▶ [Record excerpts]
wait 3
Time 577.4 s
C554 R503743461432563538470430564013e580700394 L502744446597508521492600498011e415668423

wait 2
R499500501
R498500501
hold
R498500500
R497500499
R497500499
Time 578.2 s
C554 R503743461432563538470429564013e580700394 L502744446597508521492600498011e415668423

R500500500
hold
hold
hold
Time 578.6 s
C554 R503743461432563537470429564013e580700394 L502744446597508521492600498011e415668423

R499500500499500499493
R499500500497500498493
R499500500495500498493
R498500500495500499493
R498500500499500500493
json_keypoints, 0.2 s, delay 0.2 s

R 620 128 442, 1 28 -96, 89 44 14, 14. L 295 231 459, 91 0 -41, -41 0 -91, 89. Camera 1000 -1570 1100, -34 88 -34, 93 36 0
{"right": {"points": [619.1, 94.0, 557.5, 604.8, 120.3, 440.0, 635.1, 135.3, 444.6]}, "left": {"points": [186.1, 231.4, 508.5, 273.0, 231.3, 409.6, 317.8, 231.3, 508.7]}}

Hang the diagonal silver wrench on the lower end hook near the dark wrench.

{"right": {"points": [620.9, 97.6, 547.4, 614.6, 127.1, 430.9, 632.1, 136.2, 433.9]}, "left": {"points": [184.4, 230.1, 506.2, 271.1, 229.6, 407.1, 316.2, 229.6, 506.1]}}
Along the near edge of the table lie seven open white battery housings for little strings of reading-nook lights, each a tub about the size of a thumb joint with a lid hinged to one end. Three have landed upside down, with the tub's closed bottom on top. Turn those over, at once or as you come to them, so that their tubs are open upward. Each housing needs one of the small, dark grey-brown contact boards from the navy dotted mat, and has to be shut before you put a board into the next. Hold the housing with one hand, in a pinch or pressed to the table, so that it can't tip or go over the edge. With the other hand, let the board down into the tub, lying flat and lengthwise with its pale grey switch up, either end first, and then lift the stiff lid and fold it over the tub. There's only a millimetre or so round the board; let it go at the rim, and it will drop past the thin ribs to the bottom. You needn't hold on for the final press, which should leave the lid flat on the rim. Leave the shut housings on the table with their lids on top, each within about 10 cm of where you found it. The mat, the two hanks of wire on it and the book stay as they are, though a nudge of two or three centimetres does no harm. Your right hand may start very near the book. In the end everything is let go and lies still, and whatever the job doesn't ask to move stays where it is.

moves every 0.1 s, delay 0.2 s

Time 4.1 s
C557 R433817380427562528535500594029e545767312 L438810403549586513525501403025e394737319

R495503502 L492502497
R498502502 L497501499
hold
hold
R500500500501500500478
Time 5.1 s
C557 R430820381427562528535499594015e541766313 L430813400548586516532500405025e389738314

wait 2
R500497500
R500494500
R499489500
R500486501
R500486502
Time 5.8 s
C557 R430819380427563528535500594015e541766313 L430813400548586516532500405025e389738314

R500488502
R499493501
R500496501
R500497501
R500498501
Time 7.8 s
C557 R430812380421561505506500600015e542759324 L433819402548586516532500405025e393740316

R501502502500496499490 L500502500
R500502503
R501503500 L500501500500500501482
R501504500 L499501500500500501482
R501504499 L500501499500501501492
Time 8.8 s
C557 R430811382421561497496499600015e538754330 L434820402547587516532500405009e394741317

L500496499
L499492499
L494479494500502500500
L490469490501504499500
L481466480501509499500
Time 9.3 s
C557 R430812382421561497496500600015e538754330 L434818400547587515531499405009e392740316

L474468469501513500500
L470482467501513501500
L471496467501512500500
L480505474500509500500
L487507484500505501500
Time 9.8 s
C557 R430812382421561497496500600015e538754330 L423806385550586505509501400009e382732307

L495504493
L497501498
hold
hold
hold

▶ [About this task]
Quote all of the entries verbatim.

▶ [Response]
wait 3
Time 577.4 s
C554 R503743461432563538470430564013e580700394 L502744446597508521492600498011e415668423

wait 2
R499500501
R498500501
hold
R498500500
R497500499
R497500499
Time 578.2 s
C554 R503743461432563538470429564013e580700394 L502744446597508521492600498011e415668423

R500500500
hold
hold
hold
Time 578.6 s
C554 R503743461432563537470429564013e580700394 L502744446597508521492600498011e415668423

R499500500499500499493
R499500500497500498493
R499500500495500498493
R498500500495500499493
R498500500499500500493
json_keypoints, 0.2 s, delay 0.2 s

R 620 128 442, 1 28 -96, 89 44 14, 14. L 295 231 459, 91 0 -41, -41 0 -91, 89. Camera 1000 -1570 1100, -34 88 -34, 93 36 0
{"right": {"points": [619.1, 94.0, 557.5, 604.8, 120.3, 440.0, 635.1, 135.3, 444.6]}, "left": {"points": [186.1, 231.4, 508.5, 273.0, 231.3, 409.6, 317.8, 231.3, 508.7]}}

Hang the diagonal silver wrench on the lower end hook near the dark wrench.

{"right": {"points": [620.9, 97.6, 547.4, 614.6, 127.1, 430.9, 632.1, 136.2, 433.9]}, "left": {"points": [184.4, 230.1, 506.2, 271.1, 229.6, 407.1, 316.2, 229.6, 506.1]}}
Along the near edge of the table lie seven open white battery housings for little strings of reading-nook lights, each a tub about the size of a thumb joint with a lid hinged to one end. Three have landed upside down, with the tub's closed bottom on top. Turn those over, at once or as you come to them, so that their tubs are open upward. Each housing needs one of the small, dark grey-brown contact boards from the navy dotted mat, and has to be shut before you put a board into the next. Hold the housing with one hand, in a pinch or pressed to the table, so that it can't tip or go over the edge. With the other hand, let the board down into the tub, lying flat and lengthwise with its pale grey switch up, either end first, and then lift the stiff lid and fold it over the tub. There's only a millimetre or so round the board; let it go at the rim, and it will drop past the thin ribs to the bottom. You needn't hold on for the final press, which should leave the lid flat on the rim. Leave the shut housings on the table with their lids on top, each within about 10 cm of where you found it. The mat, the two hanks of wire on it and the book stay as they are, though a nudge of two or three centimetres does no harm. Your right hand may start very near the book. In the end everything is let go and lies still, and whatever the job doesn't ask to move stays where it is.

moves every 0.1 s, delay 0.2 s

Time 4.1 s
C557 R433817380427562528535500594029e545767312 L438810403549586513525501403025e394737319

R495503502 L492502497
R498502502 L497501499
hold
hold
R500500500501500500478
Time 5.1 s
C557 R430820381427562528535499594015e541766313 L430813400548586516532500405025e389738314

wait 2
R500497500
R500494500
R499489500
R500486501
R500486502
Time 5.8 s
C557 R430819380427563528535500594015e541766313 L430813400548586516532500405025e389738314

R500488502
R499493501
R500496501
R500497501
R500498501
Time 7.8 s
C557 R430812380421561505506500600015e542759324 L433819402548586516532500405025e393740316

R501502502500496499490 L500502500
R500502503
R501503500 L500501500500500501482
R501504500 L499501500500500501482
R501504499 L500501499500501501492
Time 8.8 s
C557 R430811382421561497496499600015e538754330 L434820402547587516532500405009e394741317

L500496499
L499492499
L494479494500502500500
L490469490501504499500
L481466480501509499500
Time 9.3 s
C557 R430812382421561497496500600015e538754330 L434818400547587515531499405009e392740316

L474468469501513500500
L470482467501513501500
L471496467501512500500
L480505474500509500500
L487507484500505501500
Time 9.8 s
C557 R430812382421561497496500600015e538754330 L423806385550586505509501400009e382732307

L495504493
L497501498
hold
hold
hold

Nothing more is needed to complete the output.